Люди впереди них, смеясь и ругаясь, пятились, отступая подальше от дерущихся. Фред подхвати Тилли под руку, и они развернулись, но уйти им не удалось: сзади напирала толпа. Участвовать в драке не хотел никто, но посмотреть хотелось всем. Еще бы, такое редкостное зрелище: две женщины вцепились друг другу в волосы, а мужчина и мальчик пытались разнять их. У парня в руках была толстая палка, и он что есть мочи колотил ею по заду одной из женщин. Когда наконец дерущихся растащили и только их вопли продолжали сотрясать воздух, Фред заметил:
— Ну и упрямые бабы! Уже сколько времени ссорятся, а все им мало. Пойдем, надо выбраться отсюда.
Вернуться прежним путем было невозможно, и Фред повел Тилли к проходу между двумя прилавками. В тот момент, когда они добрались до этого прохода, более высокая и крупная из женщин обернулась и увидела Тилли. Их разделяло всего несколько ярдов. Женщина вытаращилась на Тилли, потом, вцепившись в плечо стоявшего рядом парня, завопила:
— Поглядите-ка! Ну и денек сегодня! Сперва эта шлюха стащила мою сумочку, и это после того, как я угостила ее стаканчиком винца, а теперь вот — поглядите-ка! Нет, вы только поглядите!

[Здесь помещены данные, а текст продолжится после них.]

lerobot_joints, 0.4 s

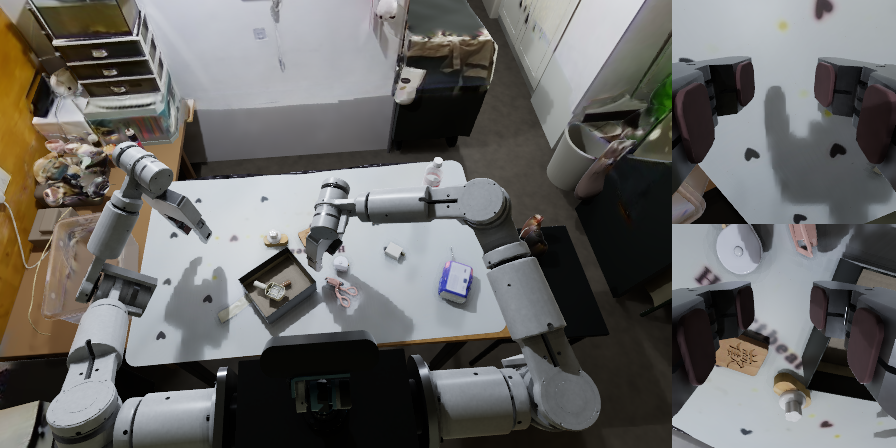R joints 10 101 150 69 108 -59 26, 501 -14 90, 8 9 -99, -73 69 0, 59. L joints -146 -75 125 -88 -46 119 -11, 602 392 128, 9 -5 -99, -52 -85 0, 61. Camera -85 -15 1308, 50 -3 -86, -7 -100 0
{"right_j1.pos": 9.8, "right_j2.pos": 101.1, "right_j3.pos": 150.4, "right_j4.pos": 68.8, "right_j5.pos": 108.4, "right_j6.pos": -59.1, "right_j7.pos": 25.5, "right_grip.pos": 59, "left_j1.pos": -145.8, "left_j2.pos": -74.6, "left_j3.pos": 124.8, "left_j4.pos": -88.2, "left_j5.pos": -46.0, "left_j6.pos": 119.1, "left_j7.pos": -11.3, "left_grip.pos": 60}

Какие-то люди толпились перед проходом, загораживая его, и не успел Фред протолкнуть Тилли вперед, как миссис Макграт уже ринулась к ней с криком:
— Проклятая ведьма, которая убила моего сына! — В ту же секунду она выхватила палку из рук мальчика и взмахнула ею, целясь в голову Тилли.
Тилли инстинктивно рванулась в сторону, Фред подставил руку, чтобы отвести удар, но было уже слишком поздно: палка обрушилась на голову маленького Уильяма.
Всеобщее «ах!» заглушило крик ребенка; когда его кровь полилась по руке Тилли, она тоже вскрикнула:
— О Господи!
— Она вышибла ребенку мозги.
— Где же полиция? Вечно их не докличешься, когда они нужны.
— Она пьяна в стельку, но какого черта ей понадобилось хвататься за палку? Бедный ребенок!
— О Господи! О Господи! — Тилли пыталась остановить кровь, фонтанирующую из рассеченного лба ребенка с такой силой, что она никак не могла разглядеть, где же рана.
— Дай-ка его мне. Тут неподалеку есть аптекарь, он сделает что-нибудь. — Почти вырвав ребенка из рук Тилли, Фред начал проталкиваться сквозь толпу. Оказавшись на улице, он побежал. Тилли не отставала, прижимая к лобику мальчика намокший носовой платок.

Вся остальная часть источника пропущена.